Nadie se reía, ni siquiera sonreía. Arthur Sokolow se había apoyado en la estantería y pasaba despacio las páginas de un libro de la colección sobre Lincoln, mientras los demás hombres daban caladas a los cigarros, tomaban sorbos de whisky y actuaban como si aquella noche hubieran salido con sus mujeres para ser oyentes de mi visión de Estados Unidos. Sólo mucho tiempo después comprendí que la seriedad colectiva con que recibieron mi presentación respondía tan sólo a lo acostumbrados que estaban a las agitaciones de su imperioso anfitrión.

– Escuchad -le dijo Ira-, escuchad esto. Es una obra sobre una familia católica en una ciudad pequeña y los intolerantes de la localidad.

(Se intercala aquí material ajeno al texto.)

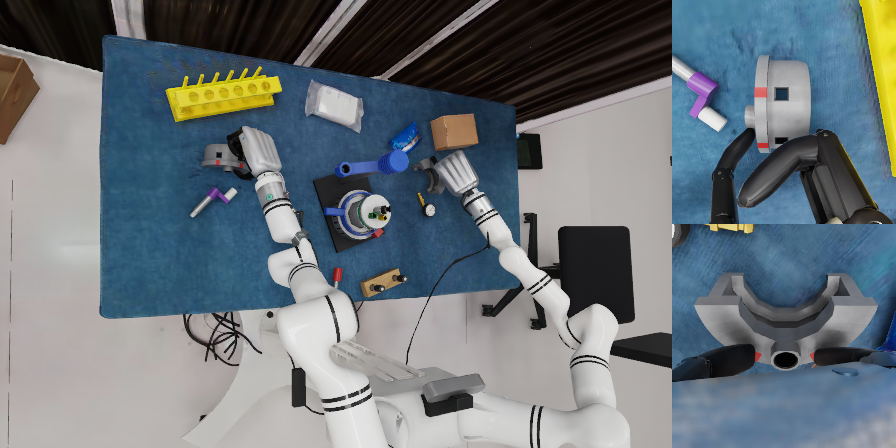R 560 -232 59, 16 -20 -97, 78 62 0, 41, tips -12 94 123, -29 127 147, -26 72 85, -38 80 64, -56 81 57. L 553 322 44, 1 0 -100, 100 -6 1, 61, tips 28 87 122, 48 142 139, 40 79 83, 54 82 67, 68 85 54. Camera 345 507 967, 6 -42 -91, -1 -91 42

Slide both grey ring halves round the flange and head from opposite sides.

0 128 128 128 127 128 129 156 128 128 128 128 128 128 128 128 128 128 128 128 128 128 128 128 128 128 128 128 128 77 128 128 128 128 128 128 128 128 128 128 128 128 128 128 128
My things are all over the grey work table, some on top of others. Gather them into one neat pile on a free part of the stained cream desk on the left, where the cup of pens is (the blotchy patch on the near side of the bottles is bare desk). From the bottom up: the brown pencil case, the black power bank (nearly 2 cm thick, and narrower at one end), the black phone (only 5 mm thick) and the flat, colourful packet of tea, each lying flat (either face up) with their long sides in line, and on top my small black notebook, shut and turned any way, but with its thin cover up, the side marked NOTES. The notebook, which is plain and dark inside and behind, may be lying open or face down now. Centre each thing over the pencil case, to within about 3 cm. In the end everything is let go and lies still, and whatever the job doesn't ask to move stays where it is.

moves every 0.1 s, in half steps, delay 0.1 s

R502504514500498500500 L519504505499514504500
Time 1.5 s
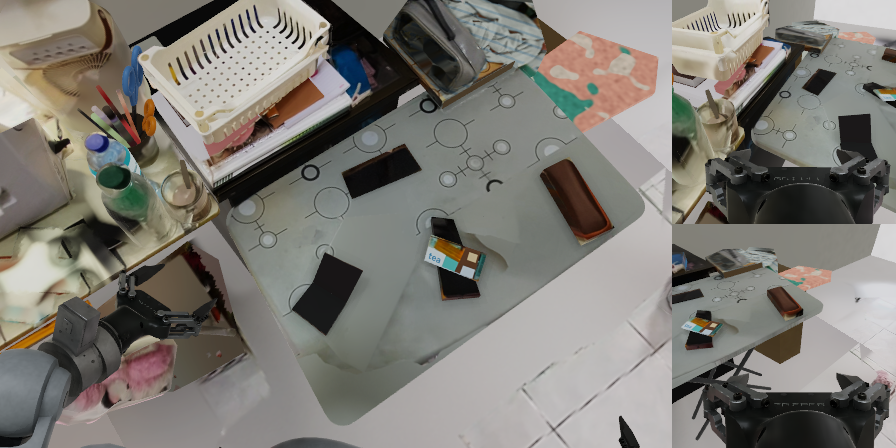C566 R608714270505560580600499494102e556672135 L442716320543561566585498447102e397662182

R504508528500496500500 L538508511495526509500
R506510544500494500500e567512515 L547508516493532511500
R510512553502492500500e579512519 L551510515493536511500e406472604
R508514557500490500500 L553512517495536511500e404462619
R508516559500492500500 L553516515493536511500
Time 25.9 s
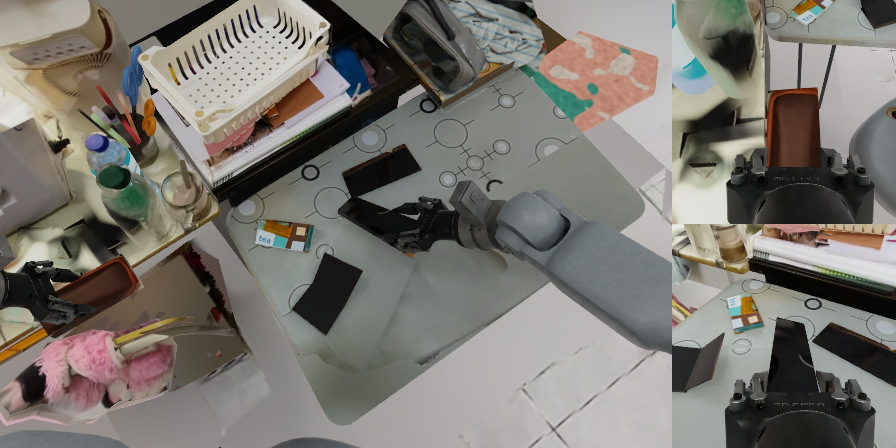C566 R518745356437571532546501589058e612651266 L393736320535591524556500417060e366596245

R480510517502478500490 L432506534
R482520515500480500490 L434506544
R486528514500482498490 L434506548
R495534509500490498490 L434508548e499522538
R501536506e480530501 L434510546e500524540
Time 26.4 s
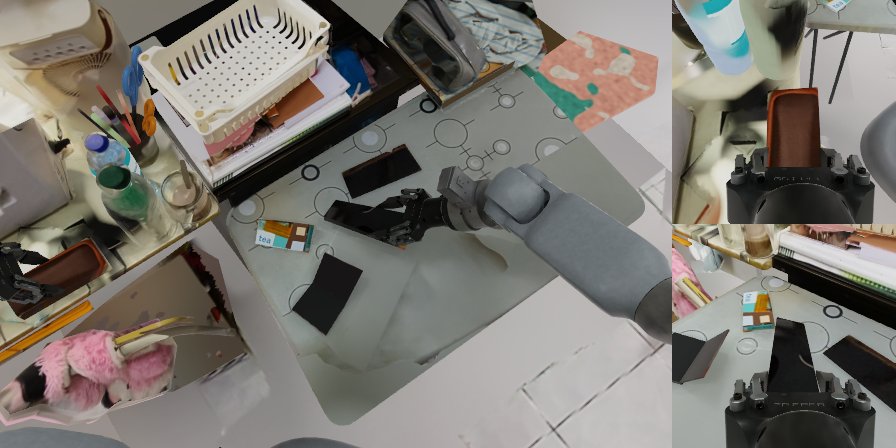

Entonces Iron Rinn se puso a recitar mi texto: Iron Rinn dentro de la piel, dentro de la caja de resonancia de un americano cristiano corriente y bondadoso, como aquellos que yo imaginaba y de los que no sabía absolutamente nada.

– «Soy Bill Smith -empezó a decir Ira, dejándose caer pesadamente en el sillón de cuero de alto respaldo y poniendo los pies sobre la mesa-. Soy Bob Jones. Mi nombre no importa. No es un nombre que inquiete a nadie. Soy blanco y protestante, así que no tienes que preocuparte por mí. Me llevo bien contigo, no te molesto, no te irrito. Ni siquiera te odio. Me gano tranquilamente la vida en una bonita y pequeña ciudad, cuyo nombre es lo de menos y que podría estar en cualquier parte. Digamos que se llama Cualquierparte. Mucha gente aquí, en Cualquierparte, aparenta estar de acuerdo con la lucha contra la discriminación. Hablan de la necesidad de destruir las vallas que mantienen a las minorías en campos de concentración sociales. Pero demasiados de ellos llevan a cabo su lucha de una manera abstracta. Piensan y hablan acerca de la justicia, la decencia, el derecho, el americanismo, la hermandad del hombre, la Constitución y la Declaración de Independencia. Todo esto está muy bien, pero muestra que en realidad desconocen los motivos de la discriminación racial, religiosa y nacional. Fíjate en esta ciudad, fíjate en Cualquierparte, fíjate en lo que ocurrió aquí el año pasado, cuando una familia católica que vivía cerca de mi casa descubrió que un fervoroso protestante puede ser tan cruel como lo fue Torquemada. Sin duda te acuerdas de Torquemada, el asesino a sueldo de los Reyes Católicos, el que dirigió la Inquisición para los reyes de España, un tipo que expulsó a los judíos de España para Fernando e Isabel en 1492. Sí, has oído bien, amigo… 1492. Estaba Colón, es cierto, estaban la Pinta, la Niña y la Santa María… y luego estaba Torquemada. Siempre está Torquemada. Tal vez siempre estará… Bueno, he aquí lo que sucedió en Cualquierparte, Estados Unidos, bajo las barras y las estrellas, donde todos los hombres han sido creados iguales, y no en 1492…».